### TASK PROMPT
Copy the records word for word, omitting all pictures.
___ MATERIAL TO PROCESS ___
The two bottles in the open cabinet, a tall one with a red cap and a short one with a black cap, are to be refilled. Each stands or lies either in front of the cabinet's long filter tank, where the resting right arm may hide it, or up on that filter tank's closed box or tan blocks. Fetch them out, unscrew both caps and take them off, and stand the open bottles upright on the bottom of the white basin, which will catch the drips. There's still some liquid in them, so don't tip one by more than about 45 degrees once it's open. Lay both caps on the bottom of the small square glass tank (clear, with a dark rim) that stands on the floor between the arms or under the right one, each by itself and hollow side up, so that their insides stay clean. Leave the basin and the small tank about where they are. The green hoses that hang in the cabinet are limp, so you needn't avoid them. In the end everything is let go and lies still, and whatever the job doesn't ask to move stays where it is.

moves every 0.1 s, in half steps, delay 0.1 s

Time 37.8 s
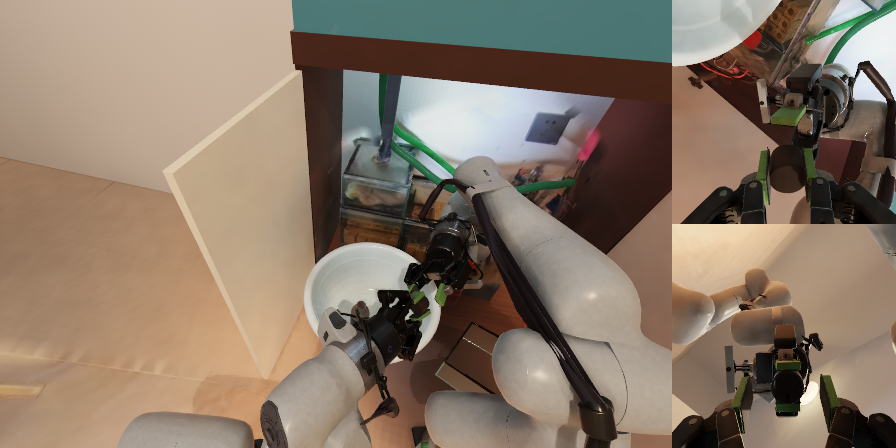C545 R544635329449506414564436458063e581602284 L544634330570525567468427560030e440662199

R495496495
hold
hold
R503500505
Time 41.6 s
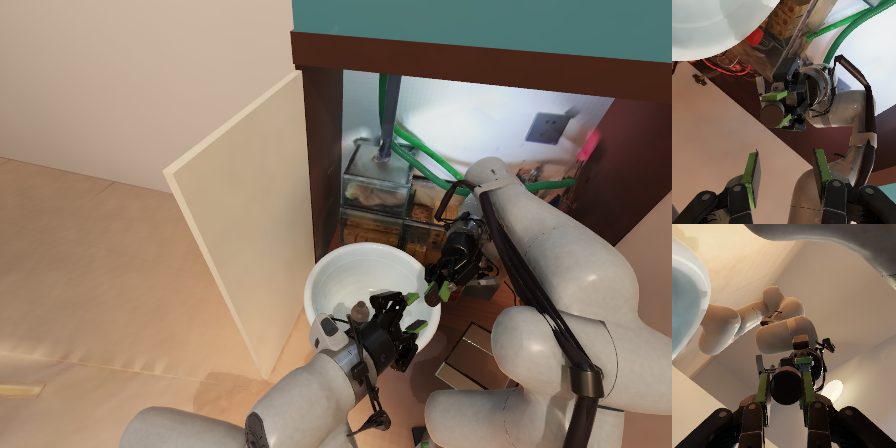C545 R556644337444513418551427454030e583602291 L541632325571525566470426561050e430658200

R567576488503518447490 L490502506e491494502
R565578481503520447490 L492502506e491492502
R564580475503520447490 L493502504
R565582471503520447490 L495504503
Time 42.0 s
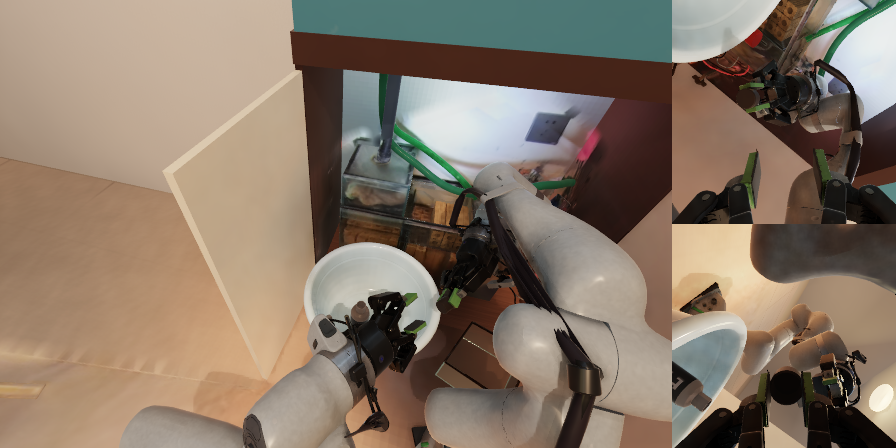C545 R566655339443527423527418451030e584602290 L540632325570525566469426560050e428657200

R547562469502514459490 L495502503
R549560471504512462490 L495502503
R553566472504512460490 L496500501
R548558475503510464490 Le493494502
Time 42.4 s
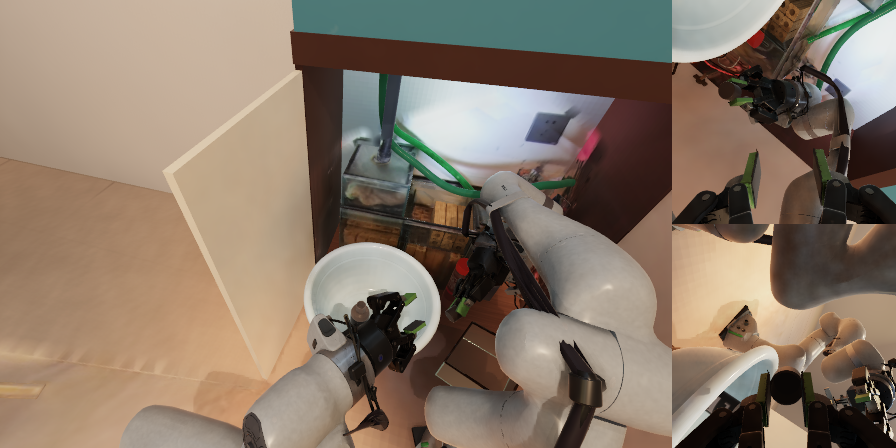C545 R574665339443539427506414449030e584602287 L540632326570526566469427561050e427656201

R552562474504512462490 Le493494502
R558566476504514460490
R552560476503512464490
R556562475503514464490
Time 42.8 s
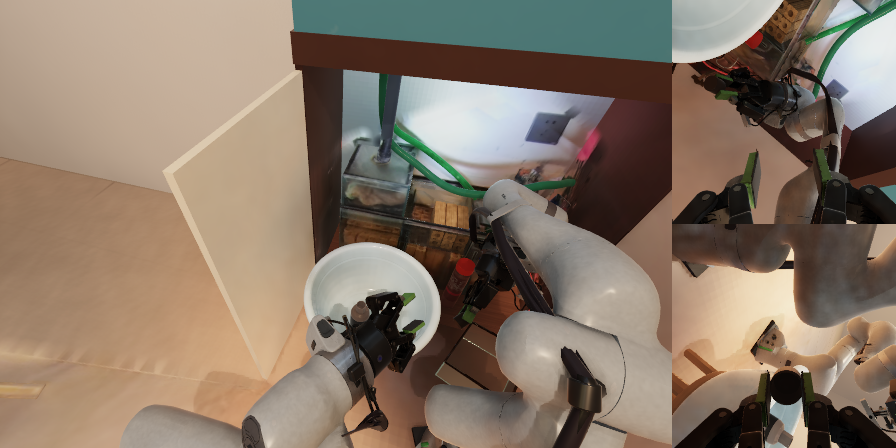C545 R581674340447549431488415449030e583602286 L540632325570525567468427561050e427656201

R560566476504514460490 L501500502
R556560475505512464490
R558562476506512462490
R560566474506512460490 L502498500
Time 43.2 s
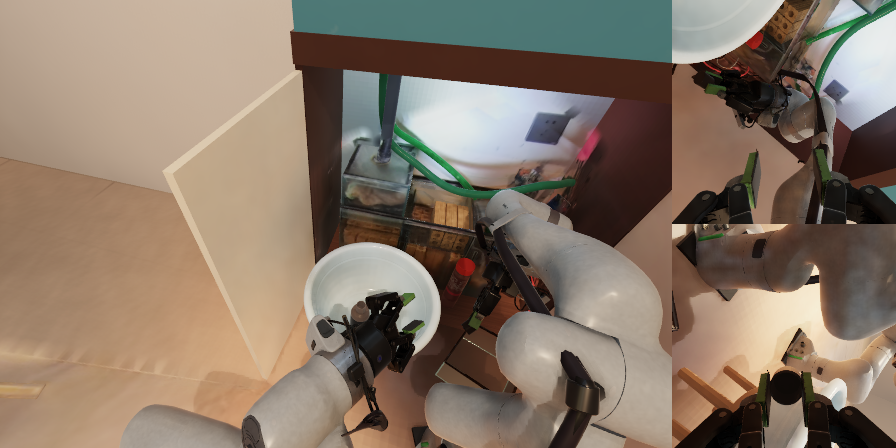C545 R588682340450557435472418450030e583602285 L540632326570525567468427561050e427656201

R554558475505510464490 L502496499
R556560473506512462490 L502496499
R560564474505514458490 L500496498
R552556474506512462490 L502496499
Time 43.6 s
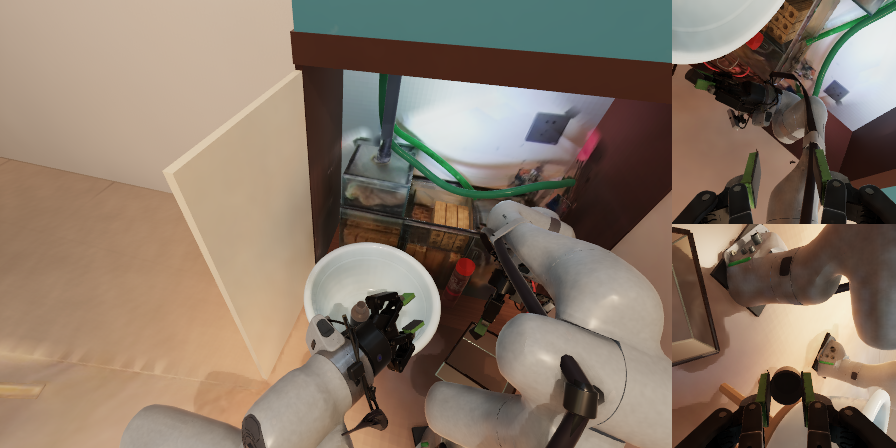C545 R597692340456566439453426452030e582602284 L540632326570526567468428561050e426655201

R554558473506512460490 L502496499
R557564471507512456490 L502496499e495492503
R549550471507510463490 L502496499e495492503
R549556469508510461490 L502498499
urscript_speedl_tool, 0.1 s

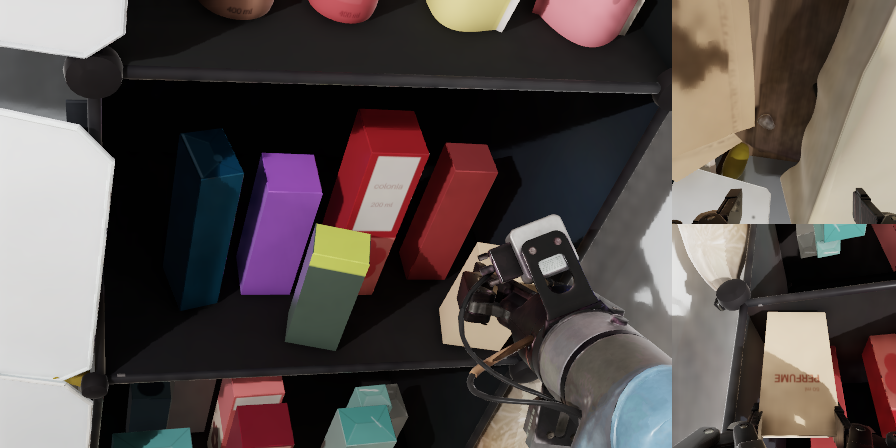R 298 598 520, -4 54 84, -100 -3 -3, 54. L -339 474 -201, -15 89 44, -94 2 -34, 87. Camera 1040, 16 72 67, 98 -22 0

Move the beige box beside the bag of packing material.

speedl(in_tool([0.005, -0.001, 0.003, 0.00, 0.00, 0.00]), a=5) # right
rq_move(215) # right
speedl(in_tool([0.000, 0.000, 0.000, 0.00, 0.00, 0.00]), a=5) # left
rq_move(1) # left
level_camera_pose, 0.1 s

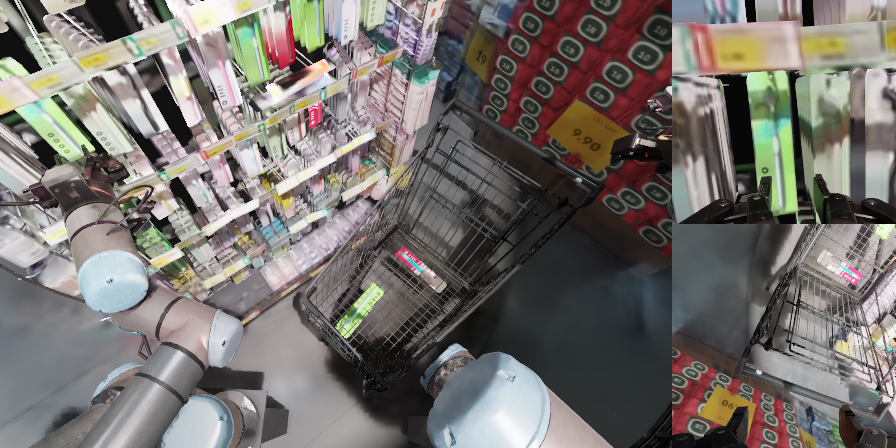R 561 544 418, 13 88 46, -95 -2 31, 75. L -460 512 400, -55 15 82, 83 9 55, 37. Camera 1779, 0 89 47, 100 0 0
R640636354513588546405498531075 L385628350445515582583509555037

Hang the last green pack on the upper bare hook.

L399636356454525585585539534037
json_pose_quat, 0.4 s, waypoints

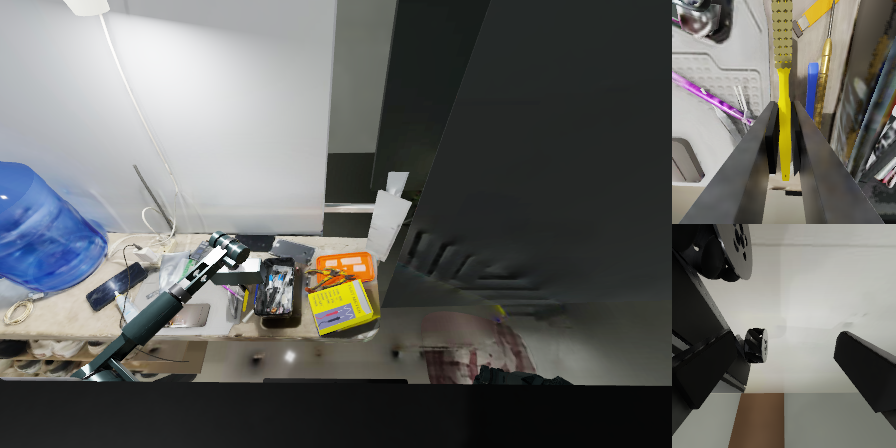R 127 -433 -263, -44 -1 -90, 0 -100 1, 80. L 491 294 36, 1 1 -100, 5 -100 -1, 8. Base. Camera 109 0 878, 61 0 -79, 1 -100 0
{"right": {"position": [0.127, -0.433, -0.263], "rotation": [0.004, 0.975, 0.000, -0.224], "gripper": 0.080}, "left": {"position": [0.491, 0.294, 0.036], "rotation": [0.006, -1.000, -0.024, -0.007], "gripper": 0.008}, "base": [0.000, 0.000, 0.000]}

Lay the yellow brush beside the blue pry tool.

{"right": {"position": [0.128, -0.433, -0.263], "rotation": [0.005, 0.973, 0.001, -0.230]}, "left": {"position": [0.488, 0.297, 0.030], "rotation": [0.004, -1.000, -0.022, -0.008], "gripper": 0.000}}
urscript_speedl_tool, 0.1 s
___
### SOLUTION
The two bottles in the open cabinet, a tall one with a red cap and a short one with a black cap, are to be refilled. Each stands or lies either in front of the cabinet's long filter tank, where the resting right arm may hide it, or up on that filter tank's closed box or tan blocks. Fetch them out, unscrew both caps and take them off, and stand the open bottles upright on the bottom of the white basin, which will catch the drips. There's still some liquid in them, so don't tip one by more than about 45 degrees once it's open. Lay both caps on the bottom of the small square glass tank (clear, with a dark rim) that stands on the floor between the arms or under the right one, each by itself and hollow side up, so that their insides stay clean. Leave the basin and the small tank about where they are. The green hoses that hang in the cabinet are limp, so you needn't avoid them. In the end everything is let go and lies still, and whatever the job doesn't ask to move stays where it is.

moves every 0.1 s, in half steps, delay 0.1 s

Time 37.8 s
C545 R544635329449506414564436458063e581602284 L544634330570525567468427560030e440662199

R495496495
hold
hold
R503500505
Time 41.6 s
C545 R556644337444513418551427454030e583602291 L541632325571525566470426561050e430658200

R567576488503518447490 L490502506e491494502
R565578481503520447490 L492502506e491492502
R564580475503520447490 L493502504
R565582471503520447490 L495504503
Time 42.0 s
C545 R566655339443527423527418451030e584602290 L540632325570525566469426560050e428657200

R547562469502514459490 L495502503
R549560471504512462490 L495502503
R553566472504512460490 L496500501
R548558475503510464490 Le493494502
Time 42.4 s
C545 R574665339443539427506414449030e584602287 L540632326570526566469427561050e427656201

R552562474504512462490 Le493494502
R558566476504514460490
R552560476503512464490
R556562475503514464490
Time 42.8 s
C545 R581674340447549431488415449030e583602286 L540632325570525567468427561050e427656201

R560566476504514460490 L501500502
R556560475505512464490
R558562476506512462490
R560566474506512460490 L502498500
Time 43.2 s
C545 R588682340450557435472418450030e583602285 L540632326570525567468427561050e427656201

R554558475505510464490 L502496499
R556560473506512462490 L502496499
R560564474505514458490 L500496498
R552556474506512462490 L502496499
Time 43.6 s
C545 R597692340456566439453426452030e582602284 L540632326570526567468428561050e426655201

R554558473506512460490 L502496499
R557564471507512456490 L502496499e495492503
R549550471507510463490 L502496499e495492503
R549556469508510461490 L502498499
urscript_speedl_tool, 0.1 s

R 298 598 520, -4 54 84, -100 -3 -3, 54. L -339 474 -201, -15 89 44, -94 2 -34, 87. Camera 1040, 16 72 67, 98 -22 0

Move the beige box beside the bag of packing material.

speedl(in_tool([0.005, -0.001, 0.003, 0.00, 0.00, 0.00]), a=5) # right
rq_move(215) # right
speedl(in_tool([0.000, 0.000, 0.000, 0.00, 0.00, 0.00]), a=5) # left
rq_move(1) # left
level_camera_pose, 0.1 s

R 561 544 418, 13 88 46, -95 -2 31, 75. L -460 512 400, -55 15 82, 83 9 55, 37. Camera 1779, 0 89 47, 100 0 0
R640636354513588546405498531075 L385628350445515582583509555037

Hang the last green pack on the upper bare hook.

L399636356454525585585539534037
json_pose_quat, 0.4 s, waypoints

R 127 -433 -263, -44 -1 -90, 0 -100 1, 80. L 491 294 36, 1 1 -100, 5 -100 -1, 8. Base. Camera 109 0 878, 61 0 -79, 1 -100 0
{"right": {"position": [0.127, -0.433, -0.263], "rotation": [0.004, 0.975, 0.000, -0.224], "gripper": 0.080}, "left": {"position": [0.491, 0.294, 0.036], "rotation": [0.006, -1.000, -0.024, -0.007], "gripper": 0.008}, "base": [0.000, 0.000, 0.000]}

Lay the yellow brush beside the blue pry tool.

{"right": {"position": [0.128, -0.433, -0.263], "rotation": [0.005, 0.973, 0.001, -0.230]}, "left": {"position": [0.488, 0.297, 0.030], "rotation": [0.004, -1.000, -0.022, -0.008], "gripper": 0.000}}
urscript_speedl_tool, 0.1 s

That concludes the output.